= Robin Patterson =

Canadian Artistic Director

Robin Patterson is a Canadian Artistic Director, and a founding member of Theatre Beyond Words: a Physical theatre company that specializes in the creation of original works using mask, puppetry, music, and mime. Patterson graduated from L'École Internationale de Théâtre Jacques Lecoq in Paris, France, then attended Simon Fraser University in Vancouver, British Columbia for her Bachelor of Arts Degree in English. After graduation, Patterson toured internationally for four years with Canadian Mime Theatre as its first female soloist, writer and director. Currently, specializing in clown, mask, and commedia techniques, she is teaching in the Dramatic Arts Department at Brock University.

==Theatre works==

===Potato People===
Patterson conceived the Potato People series; wrote, directed and performed in many of the plays.
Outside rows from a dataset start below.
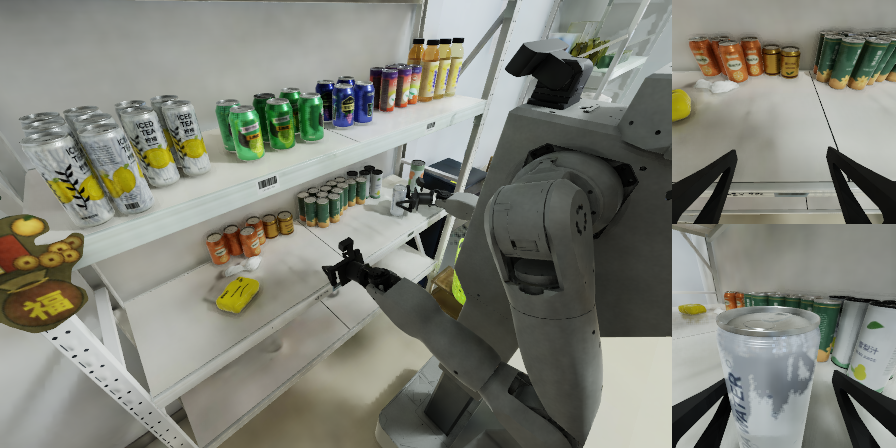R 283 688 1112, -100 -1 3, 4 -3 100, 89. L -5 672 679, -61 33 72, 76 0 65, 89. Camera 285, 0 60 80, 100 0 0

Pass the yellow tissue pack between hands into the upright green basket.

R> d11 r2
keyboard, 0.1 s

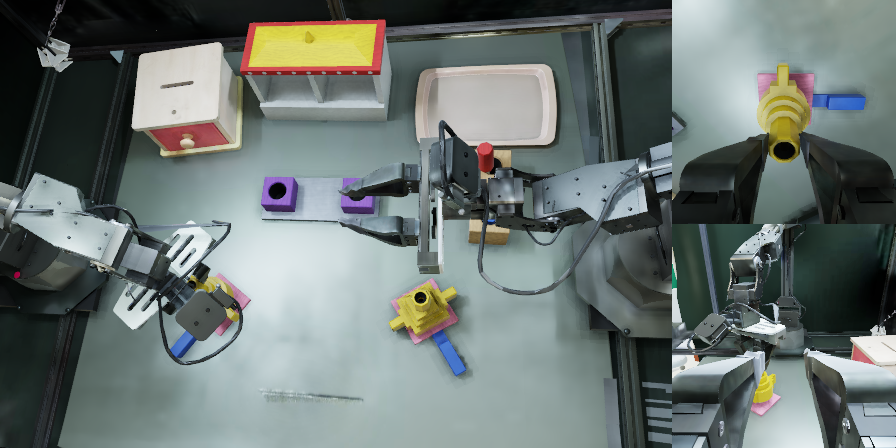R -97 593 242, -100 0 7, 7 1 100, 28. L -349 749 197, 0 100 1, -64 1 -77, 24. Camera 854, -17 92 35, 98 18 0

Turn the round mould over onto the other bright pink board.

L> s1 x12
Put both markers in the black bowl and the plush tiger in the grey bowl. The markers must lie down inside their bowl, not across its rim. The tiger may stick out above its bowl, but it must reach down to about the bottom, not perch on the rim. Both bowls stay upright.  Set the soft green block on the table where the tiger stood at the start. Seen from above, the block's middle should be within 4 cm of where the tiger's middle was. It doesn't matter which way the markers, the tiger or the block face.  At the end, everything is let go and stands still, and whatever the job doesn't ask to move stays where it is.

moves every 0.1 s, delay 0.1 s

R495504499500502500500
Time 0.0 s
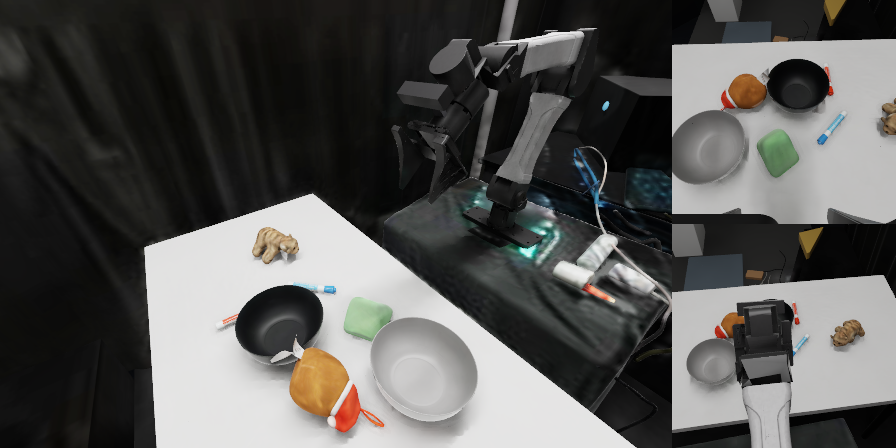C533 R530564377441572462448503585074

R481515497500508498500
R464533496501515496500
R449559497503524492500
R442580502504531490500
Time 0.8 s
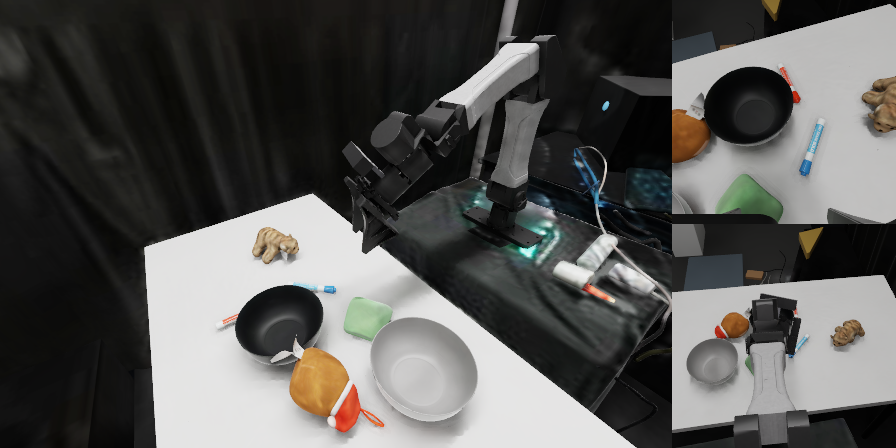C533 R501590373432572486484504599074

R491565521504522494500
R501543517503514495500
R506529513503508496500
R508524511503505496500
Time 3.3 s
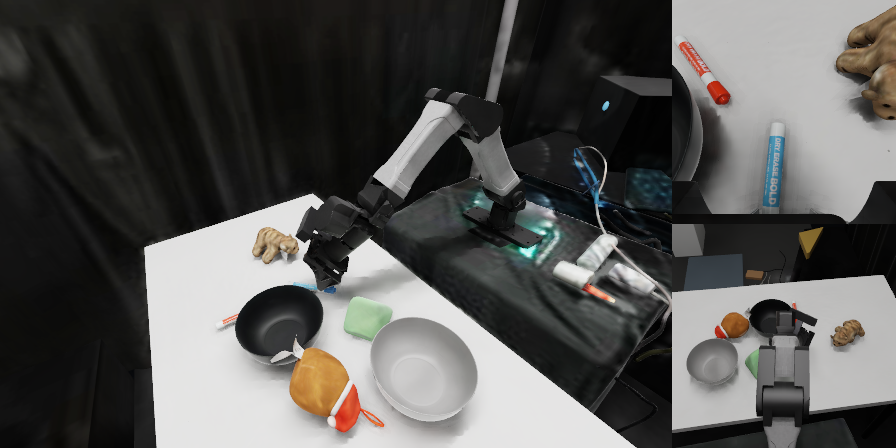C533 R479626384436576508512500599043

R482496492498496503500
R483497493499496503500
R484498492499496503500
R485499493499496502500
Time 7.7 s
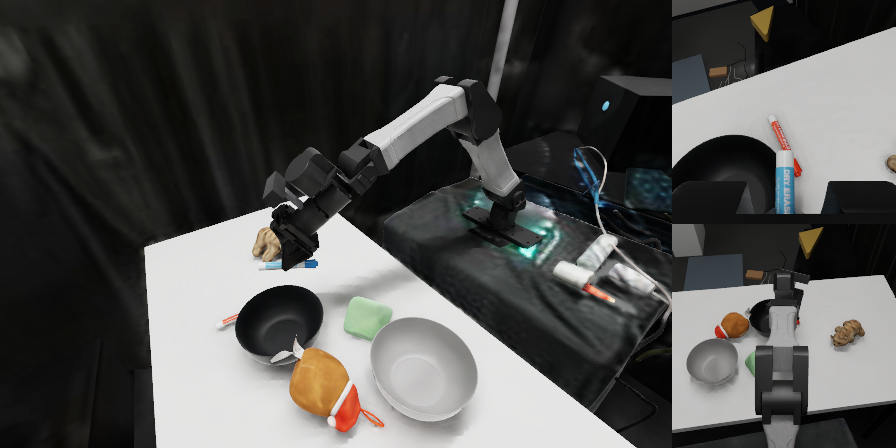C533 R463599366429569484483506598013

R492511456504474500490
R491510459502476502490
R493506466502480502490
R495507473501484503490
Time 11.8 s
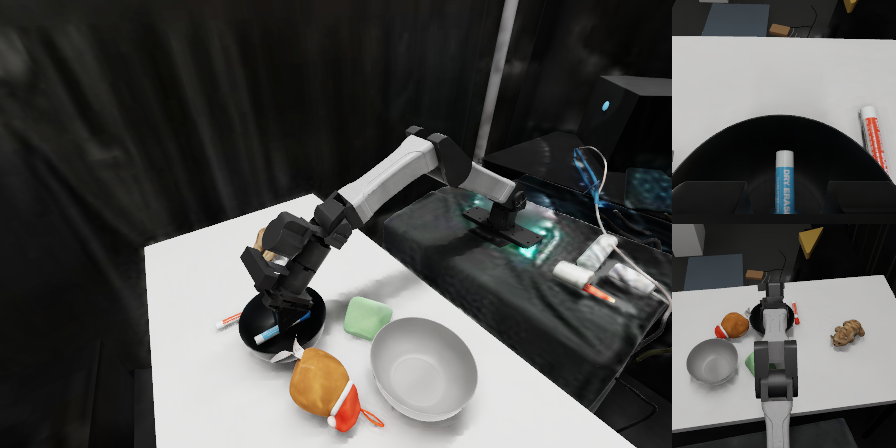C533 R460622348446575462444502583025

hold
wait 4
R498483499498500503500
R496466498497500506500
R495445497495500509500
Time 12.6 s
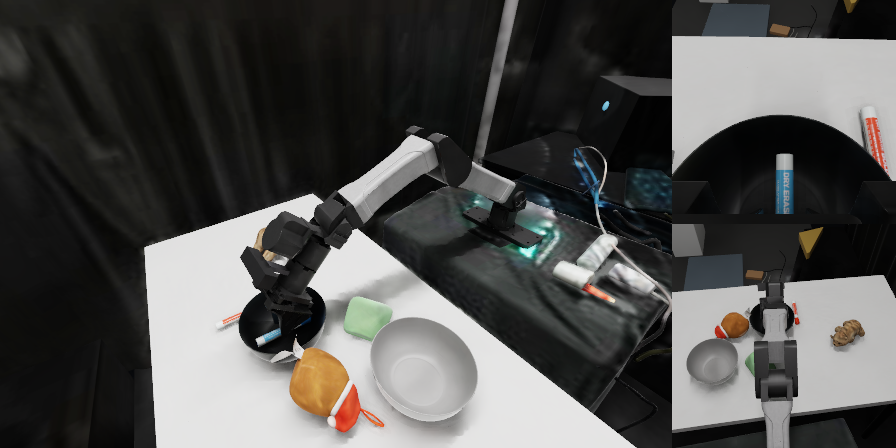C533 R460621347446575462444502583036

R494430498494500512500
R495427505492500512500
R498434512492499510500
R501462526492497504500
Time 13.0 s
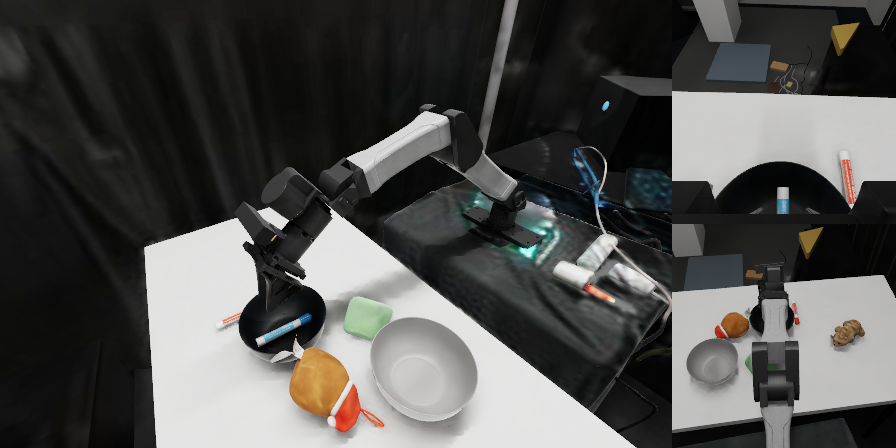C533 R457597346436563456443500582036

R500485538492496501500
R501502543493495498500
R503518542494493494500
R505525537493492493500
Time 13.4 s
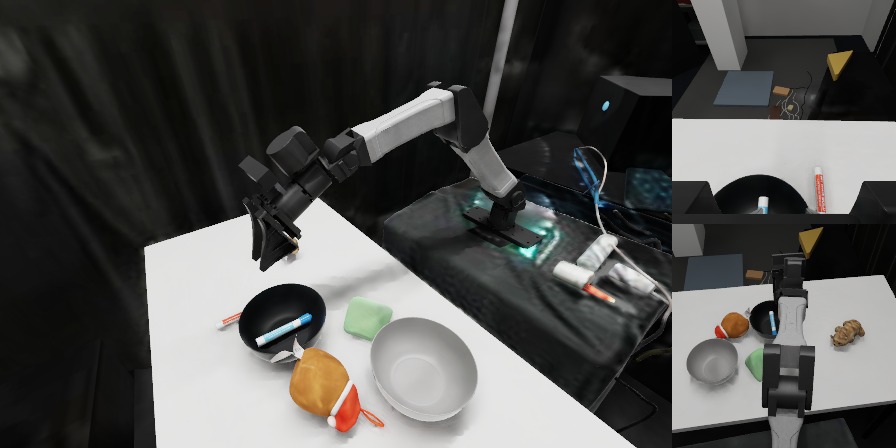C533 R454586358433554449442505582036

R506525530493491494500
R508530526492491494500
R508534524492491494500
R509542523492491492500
Potato People is a series of non-verbal larval mask plays for inter-generational audiences. Its first show, Nuthin' But Trouble was produced in 1977 by Robin Patterson along with the other founding members of Theatre Beyond Words. Out of the 14-series of plays, Patterson created and directed Seven Potato More (1988), Suite Potato (1989), School Daze (1994), and Family Tree (1995).

In 1987, Potato People (a theatrical cartoon) has received the Citation of Excellence Award in the Art of Puppetry from UNIMA-USA.

==Awards==

Robin Patterson received the Women of Distinction Award, May 2007, in the field of Arts and Culture from the Niagara Region YWCA.